Let's start with a 2D array:
mydata = numpy.array([['text1', 1, 'longertext1', 0.1111],
['text2', 2, 'longertext2', 0.2222],
['text3', 3, 'longertext3', 0.3333],
['text4', 4, 'longertext4', 0.4444],
['text5', 5, 'longertext5', 0.5555]])
So we end up with a 2D array with 4 columns and 5 rows:
mydata.shape
Out[30]: (5L, 4L)
To use numpy.core.records.arrays - we need to supply the input argument as a list of arrays so:
tuple(mydata)
Out[31]:
(array(['text1', '1', 'longertext1', '0.1111'],
dtype='|S11'),
array(['text2', '2', 'longertext2', '0.2222'],
dtype='|S11'),
array(['text3', '3', 'longertext3', '0.3333'],
dtype='|S11'),
array(['text4', '4', 'longertext4', '0.4444'],
dtype='|S11'),
array(['text5', '5', 'longertext5', '0.5555'],
dtype='|S11'))
This produces a separate array per row of data BUT, we need the input arrays to be by column so what we will need is:
tuple(mydata.transpose())
Out[32]:
(array(['text1', 'text2', 'text3', 'text4', 'text5'],
dtype='|S11'),
array(['1', '2', '3', '4', '5'],
dtype='|S11'),
array(['longertext1', 'longertext2', 'longertext3', 'longertext4',
'longertext5'],
dtype='|S11'),
array(['0.1111', '0.2222', '0.3333', '0.4444', '0.5555'],
dtype='|S11'))
Finally it needs to be a list of arrays, not a tuple, so we wrap the above in list() as below:
list(tuple(mydata.transpose()))
That is our data input argument sorted.... next is the dtype:
mydtype = numpy.dtype([('My short text Column', 'S5'),
('My integer Column', numpy.int16),
('My long text Column', 'S11'),
('My float Column', numpy.float32)])
mydtype
Out[37]: dtype([('My short text Column', '|S5'), ('My integer Column', '<i2'), ('My long text Column', '|S11'), ('My float Column', '<f4')])
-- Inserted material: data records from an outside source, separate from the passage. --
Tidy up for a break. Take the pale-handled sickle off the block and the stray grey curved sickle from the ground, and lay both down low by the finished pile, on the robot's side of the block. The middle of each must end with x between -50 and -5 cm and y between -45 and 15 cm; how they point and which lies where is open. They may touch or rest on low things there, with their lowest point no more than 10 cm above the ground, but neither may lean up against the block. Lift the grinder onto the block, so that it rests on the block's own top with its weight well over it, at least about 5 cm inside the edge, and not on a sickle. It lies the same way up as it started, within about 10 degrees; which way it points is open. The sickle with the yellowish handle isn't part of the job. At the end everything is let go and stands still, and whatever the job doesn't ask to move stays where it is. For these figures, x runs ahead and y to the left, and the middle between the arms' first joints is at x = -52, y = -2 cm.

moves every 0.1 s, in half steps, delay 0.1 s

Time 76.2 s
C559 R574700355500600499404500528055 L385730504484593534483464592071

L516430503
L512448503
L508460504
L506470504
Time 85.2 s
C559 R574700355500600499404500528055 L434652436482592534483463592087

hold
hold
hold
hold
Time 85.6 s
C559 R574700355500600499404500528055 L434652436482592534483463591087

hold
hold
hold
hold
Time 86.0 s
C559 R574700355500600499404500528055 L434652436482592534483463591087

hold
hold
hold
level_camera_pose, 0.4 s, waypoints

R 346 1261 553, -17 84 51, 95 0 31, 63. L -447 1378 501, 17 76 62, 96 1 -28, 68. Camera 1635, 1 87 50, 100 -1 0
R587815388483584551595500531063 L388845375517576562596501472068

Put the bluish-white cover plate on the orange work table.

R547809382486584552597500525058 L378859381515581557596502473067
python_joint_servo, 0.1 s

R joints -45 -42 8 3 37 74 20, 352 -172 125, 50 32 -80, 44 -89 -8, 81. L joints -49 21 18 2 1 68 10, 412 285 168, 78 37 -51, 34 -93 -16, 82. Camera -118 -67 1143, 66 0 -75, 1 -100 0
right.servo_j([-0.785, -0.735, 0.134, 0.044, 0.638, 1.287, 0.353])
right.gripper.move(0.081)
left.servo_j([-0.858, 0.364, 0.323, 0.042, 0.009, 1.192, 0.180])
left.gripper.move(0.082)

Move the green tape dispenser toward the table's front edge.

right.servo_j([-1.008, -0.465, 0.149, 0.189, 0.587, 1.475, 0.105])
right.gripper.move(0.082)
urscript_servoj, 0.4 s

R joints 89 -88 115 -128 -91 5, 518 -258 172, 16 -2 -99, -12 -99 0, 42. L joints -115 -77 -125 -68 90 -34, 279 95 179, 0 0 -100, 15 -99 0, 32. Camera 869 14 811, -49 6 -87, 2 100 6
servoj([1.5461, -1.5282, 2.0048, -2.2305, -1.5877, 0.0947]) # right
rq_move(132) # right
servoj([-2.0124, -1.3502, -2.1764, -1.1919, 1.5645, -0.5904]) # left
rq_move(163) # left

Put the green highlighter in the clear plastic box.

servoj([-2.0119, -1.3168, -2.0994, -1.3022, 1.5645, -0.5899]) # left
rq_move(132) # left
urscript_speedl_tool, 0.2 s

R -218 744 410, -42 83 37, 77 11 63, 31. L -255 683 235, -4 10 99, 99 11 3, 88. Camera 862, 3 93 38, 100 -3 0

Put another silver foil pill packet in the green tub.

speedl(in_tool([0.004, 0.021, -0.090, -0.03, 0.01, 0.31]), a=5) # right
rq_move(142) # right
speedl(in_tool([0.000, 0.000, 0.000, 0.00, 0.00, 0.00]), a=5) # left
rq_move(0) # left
Okay, so now we can pass that to the numpy.core.records.array():
myRecord = numpy.core.records.array(list(tuple(mydata.transpose())), dtype=mydtype)
... and fingers crossed:
myRecord
Out[36]:
rec.array([('text1', 1, 'longertext1', 0.11110000312328339),
('text2', 2, 'longertext2', 0.22220000624656677),
('text3', 3, 'longertext3', 0.33329999446868896),
('text4', 4, 'longertext4', 0.44440001249313354),
('text5', 5, 'longertext5', 0.5554999709129333)],
dtype=[('My short text Column', '|S5'), ('My integer Column', '<i2'), ('My long text Column', '|S11'), ('My float Column', '<f4')])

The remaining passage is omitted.